Mas, vocês todos trabalham com uma condição diferente de conhecimento. Para vocês o conhecimento é um conjunto de práticas que é ativado através de vários modos de fazer e agir. Ele é libertado e pode vir de diversas fontes. Ele tem um propósito muito difuso e com muito mais pontos de entrada vai mudar as formas de engajamento. Eu também estou sempre intrigado pela natureza carnavalesca do trabalho e sua apresentação. Essa relação de relação com a tecnologia e o conhecimento ao redor dela que é não funcional, brincante [obrigado nóbrega] e ainda assim generativa precisa de consideração séria. Meu medo é que de outra forma ela se afogue como mais tipo de euforia de ‘alfabetização em massa’ e daí à exaustão e tomada pelo comércio”.

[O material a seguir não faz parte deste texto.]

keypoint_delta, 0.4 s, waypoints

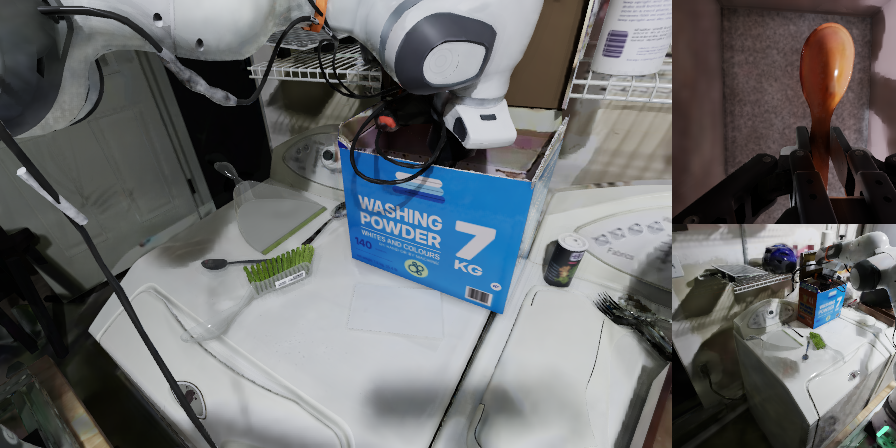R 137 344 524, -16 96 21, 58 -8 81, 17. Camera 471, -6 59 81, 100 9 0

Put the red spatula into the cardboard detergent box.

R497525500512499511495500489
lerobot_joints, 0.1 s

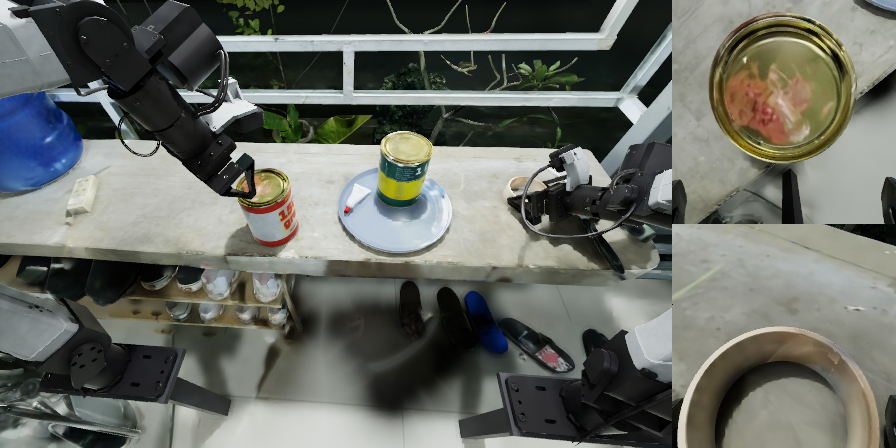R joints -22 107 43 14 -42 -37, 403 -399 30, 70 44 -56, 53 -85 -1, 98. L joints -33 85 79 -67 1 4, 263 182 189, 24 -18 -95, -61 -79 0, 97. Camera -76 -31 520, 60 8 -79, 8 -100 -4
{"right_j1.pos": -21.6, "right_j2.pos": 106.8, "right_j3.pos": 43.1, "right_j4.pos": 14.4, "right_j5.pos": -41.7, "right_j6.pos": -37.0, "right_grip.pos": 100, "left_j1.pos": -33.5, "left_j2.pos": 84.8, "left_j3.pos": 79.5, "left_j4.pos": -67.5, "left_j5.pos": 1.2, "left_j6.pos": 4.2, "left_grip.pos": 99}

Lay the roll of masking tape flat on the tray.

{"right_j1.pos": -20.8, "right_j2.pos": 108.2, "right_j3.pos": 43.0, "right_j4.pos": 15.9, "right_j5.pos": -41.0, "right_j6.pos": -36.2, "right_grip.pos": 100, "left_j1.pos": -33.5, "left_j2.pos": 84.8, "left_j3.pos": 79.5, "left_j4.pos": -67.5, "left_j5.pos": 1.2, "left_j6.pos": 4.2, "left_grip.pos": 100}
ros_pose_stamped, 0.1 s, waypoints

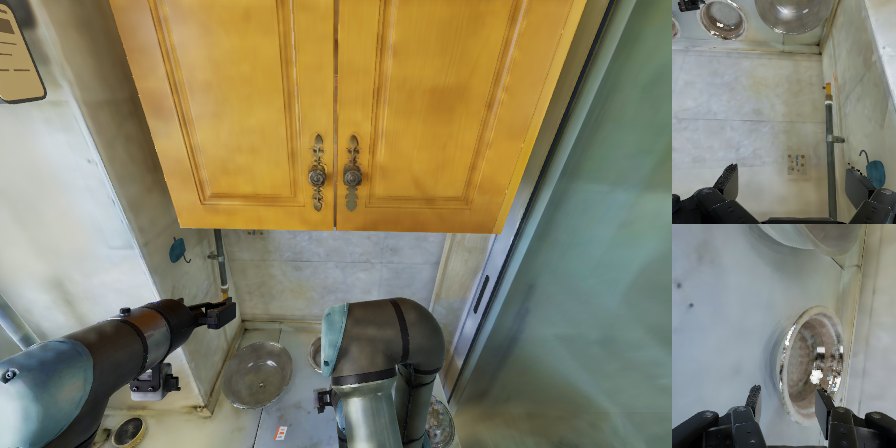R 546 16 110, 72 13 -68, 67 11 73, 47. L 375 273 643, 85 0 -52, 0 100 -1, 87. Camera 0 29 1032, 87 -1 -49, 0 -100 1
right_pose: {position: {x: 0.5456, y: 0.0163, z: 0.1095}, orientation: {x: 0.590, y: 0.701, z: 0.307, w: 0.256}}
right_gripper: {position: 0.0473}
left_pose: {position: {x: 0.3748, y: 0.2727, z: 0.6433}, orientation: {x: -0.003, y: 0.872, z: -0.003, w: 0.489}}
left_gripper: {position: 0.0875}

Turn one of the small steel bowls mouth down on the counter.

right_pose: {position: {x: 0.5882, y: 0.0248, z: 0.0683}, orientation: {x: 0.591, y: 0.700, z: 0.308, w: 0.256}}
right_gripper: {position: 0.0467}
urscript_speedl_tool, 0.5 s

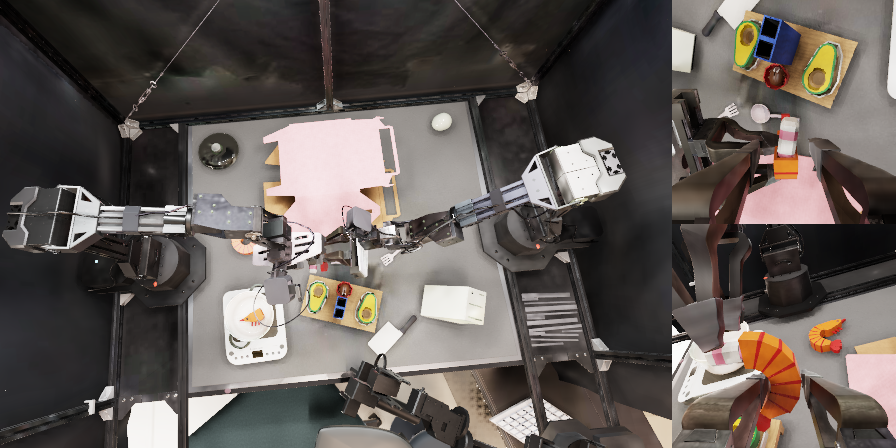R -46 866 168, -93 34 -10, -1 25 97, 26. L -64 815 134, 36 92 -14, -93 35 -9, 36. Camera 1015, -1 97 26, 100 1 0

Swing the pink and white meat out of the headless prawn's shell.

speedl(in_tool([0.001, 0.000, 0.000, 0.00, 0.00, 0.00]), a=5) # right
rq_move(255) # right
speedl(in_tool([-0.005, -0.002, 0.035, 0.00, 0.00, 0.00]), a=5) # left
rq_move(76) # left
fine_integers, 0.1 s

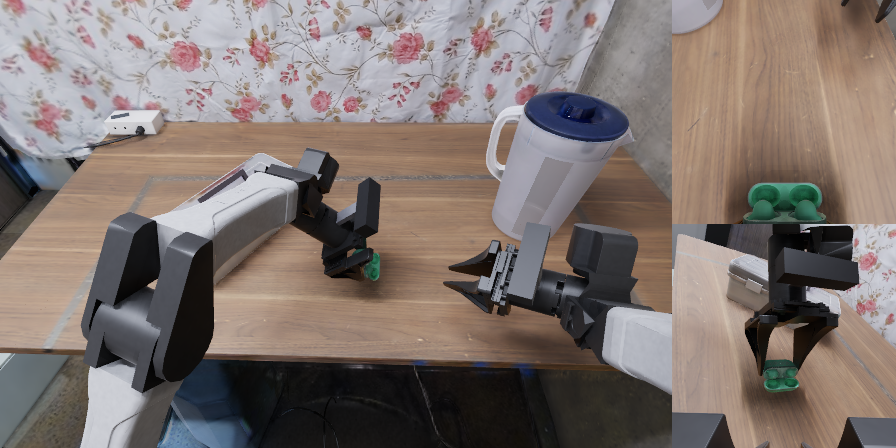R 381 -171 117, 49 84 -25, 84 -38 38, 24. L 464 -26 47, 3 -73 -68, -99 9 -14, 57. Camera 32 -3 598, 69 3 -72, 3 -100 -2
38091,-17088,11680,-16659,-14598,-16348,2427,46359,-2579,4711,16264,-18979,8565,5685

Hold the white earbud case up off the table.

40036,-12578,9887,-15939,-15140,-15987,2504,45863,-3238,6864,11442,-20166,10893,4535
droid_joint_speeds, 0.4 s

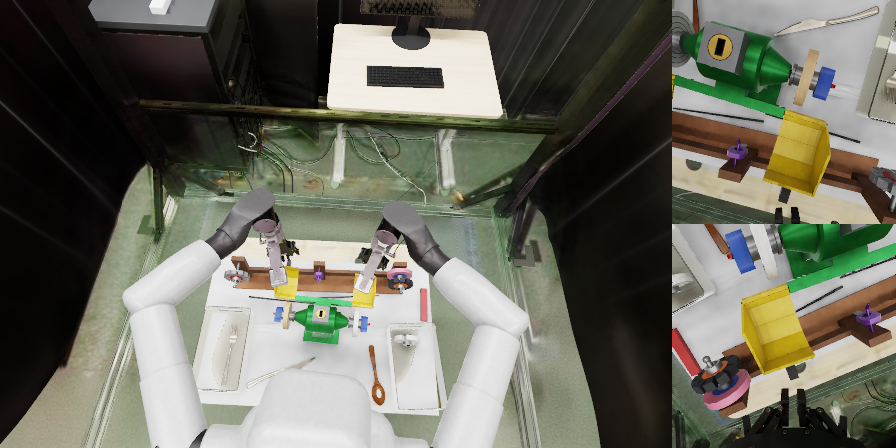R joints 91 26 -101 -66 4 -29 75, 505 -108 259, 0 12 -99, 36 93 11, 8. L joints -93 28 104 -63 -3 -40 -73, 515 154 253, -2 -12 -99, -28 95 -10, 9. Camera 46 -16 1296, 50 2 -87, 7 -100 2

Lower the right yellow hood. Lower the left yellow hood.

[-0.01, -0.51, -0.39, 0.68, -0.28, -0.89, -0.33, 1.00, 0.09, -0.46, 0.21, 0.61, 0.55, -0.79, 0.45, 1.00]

Daí que tentar enquadrar esses novos tipos de aprendizado em teorias estabelecidas do mundo da educação sempre acabe esbarrando em limites, justamente porque estamos falando de novas formas de aprender.

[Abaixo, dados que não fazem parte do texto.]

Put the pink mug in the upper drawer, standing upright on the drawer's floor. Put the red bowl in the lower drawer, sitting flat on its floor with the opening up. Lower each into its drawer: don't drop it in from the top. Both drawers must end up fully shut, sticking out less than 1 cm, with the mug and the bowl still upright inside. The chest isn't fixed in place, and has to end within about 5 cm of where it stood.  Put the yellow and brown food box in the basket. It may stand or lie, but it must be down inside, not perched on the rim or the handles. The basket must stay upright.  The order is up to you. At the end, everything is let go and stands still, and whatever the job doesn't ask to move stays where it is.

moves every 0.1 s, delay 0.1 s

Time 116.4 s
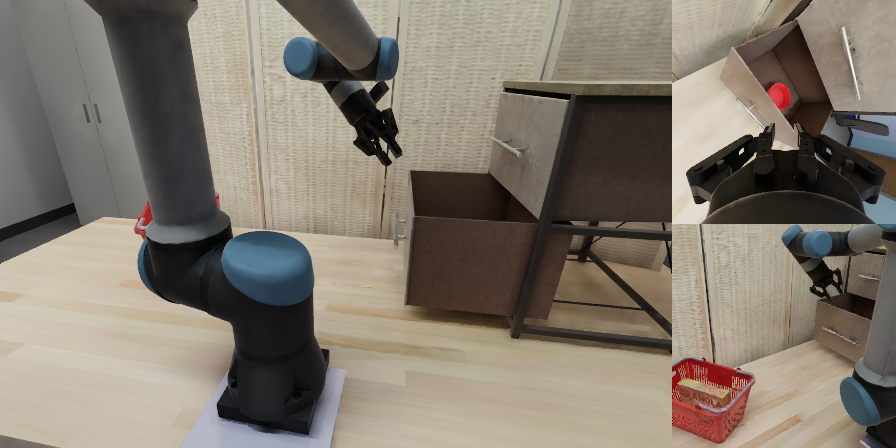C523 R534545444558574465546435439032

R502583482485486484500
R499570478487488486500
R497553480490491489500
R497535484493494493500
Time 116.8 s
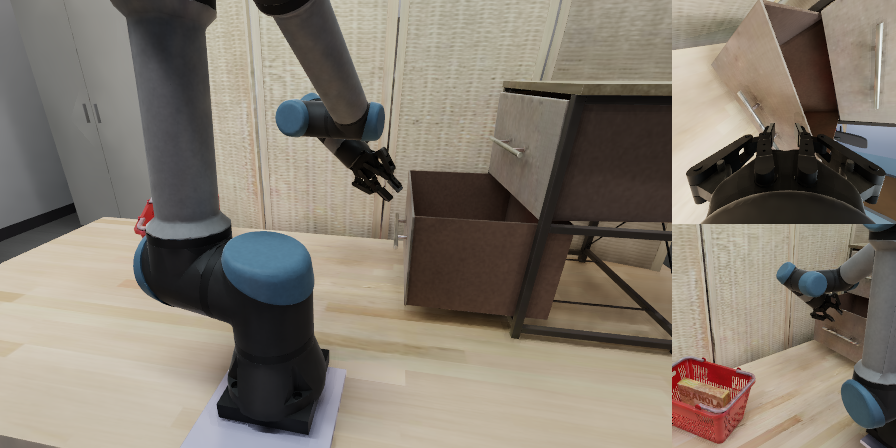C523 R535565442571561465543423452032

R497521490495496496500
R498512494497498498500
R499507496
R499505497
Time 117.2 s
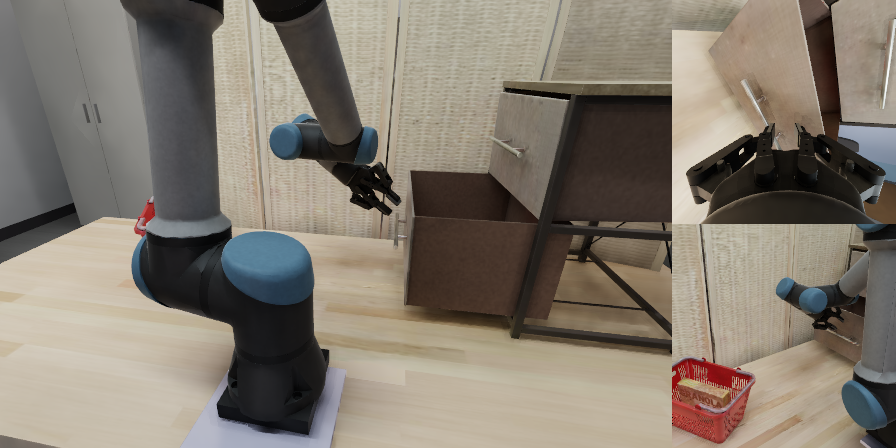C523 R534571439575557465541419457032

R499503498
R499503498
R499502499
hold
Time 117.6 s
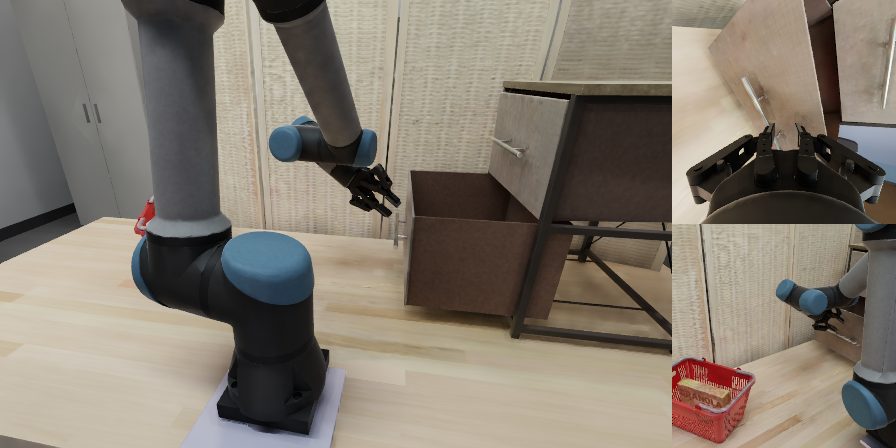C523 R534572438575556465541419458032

Um dos projetos que estava sendo apresentado na conferência era o Banco Comum de Conhecimentos, do pessoal do Platoniq. Rolou alguma discussão entre uma francesa e um italiano sobre a validade de pensar em conhecimento somente como “conteúdo” explícito. Concordo com a crítica, mas o Banco Comun era uma coisa bem mais simples: entender novas formas de aprendizado que aconteciam através da rede e criar paralelos no mundo offline. Alguns meses mais tarde, em Barcelona, eles me pediram pra ajudar a elaborar um jogo para o projeto. Mesmo se tratando de uma coisa muito menos aprofundada, fiquei feliz em ver mais gente tentando fazer essa ponte entre o aprendizado em rede e o mundo lá fora.

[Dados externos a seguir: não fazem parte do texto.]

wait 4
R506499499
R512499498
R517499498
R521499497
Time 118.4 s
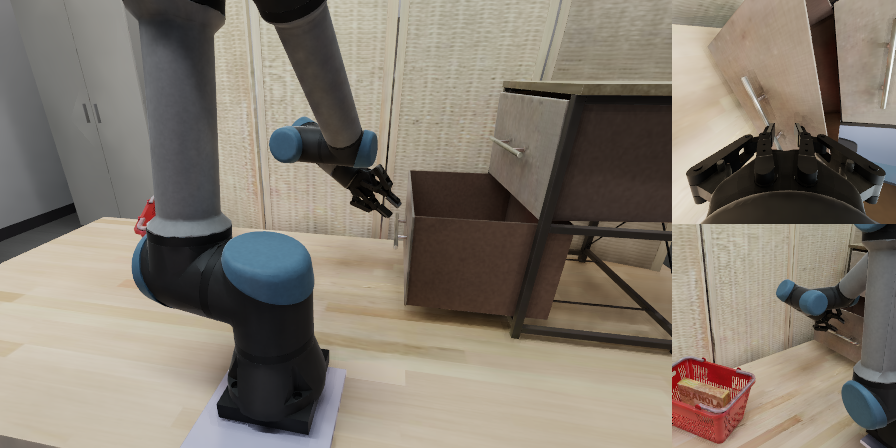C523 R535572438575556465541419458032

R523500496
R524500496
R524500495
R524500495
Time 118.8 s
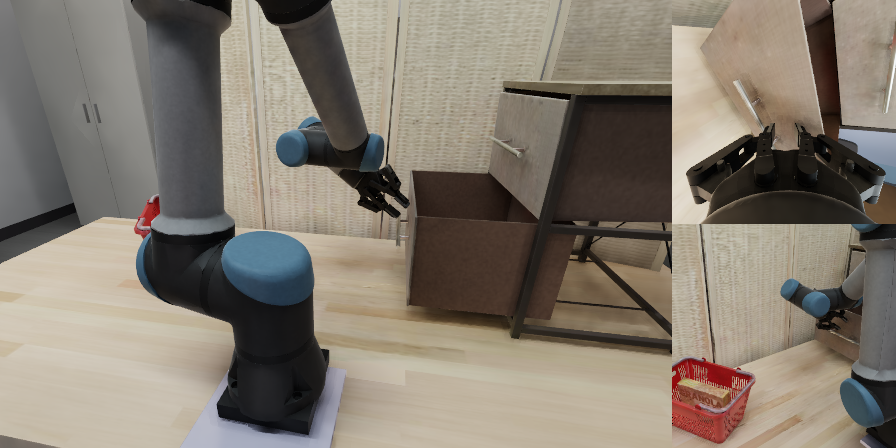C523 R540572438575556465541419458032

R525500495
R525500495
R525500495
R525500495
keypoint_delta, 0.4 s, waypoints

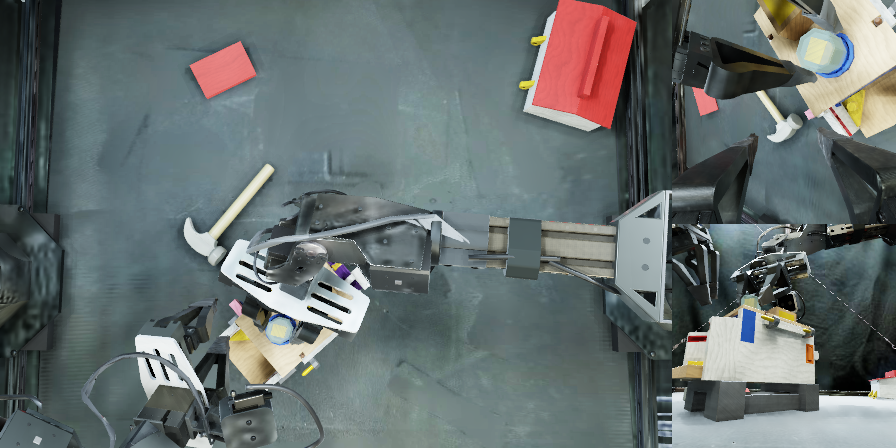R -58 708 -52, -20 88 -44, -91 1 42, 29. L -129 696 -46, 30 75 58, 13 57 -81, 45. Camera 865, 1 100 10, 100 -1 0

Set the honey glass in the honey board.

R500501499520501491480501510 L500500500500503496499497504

Em maio desse ano, estive em Manchester para o Futuresonic, que levantou um monte de questões sobre redes sociais. Depois fui a Londres a convite de Bronac Ferran para um evento chamado Systems of Learning, no Imperial College. Cheguei a rabiscar no meu caderno uma retomada do assunto do aprendizado distribuído, mas acabou que o foco da apresentação mudou para as redes de ativismo no Brasil e todo o processo de mídia tática sendo adotada em projetos de governo. Na época, cheguei a rascunhar um post em inglês sobre “distributed learning” para publicar no Ning do evento, mas não consegui terminar o texto.
Pra terminar o processo que me leva ao presente post: há algumas semanas, li um post (offline agora por algum problema no banco de dados do smartmobs) do Howard Rheingold sobre seu projeto de Social Media Classroom. Gosto do Rheingold e algumas coisas que ele escreve, mas o projeto me parece bastante limitado em o que considera aprendizado. Mas ele serviu para despertar outra vez meu interesse em caminhar com o MetaLearning, baseado na criação de ambientes online de convívio e produção colaborativa, e adicionar alguns elementos que facilitassem a transformação desse tipo de interação em aprendizado efetivo. Criei uma ConecTAZ sobre o assunto e pretendo convidar outras pessoas a participarem e talvez chegar a desenvolver alguma coisa.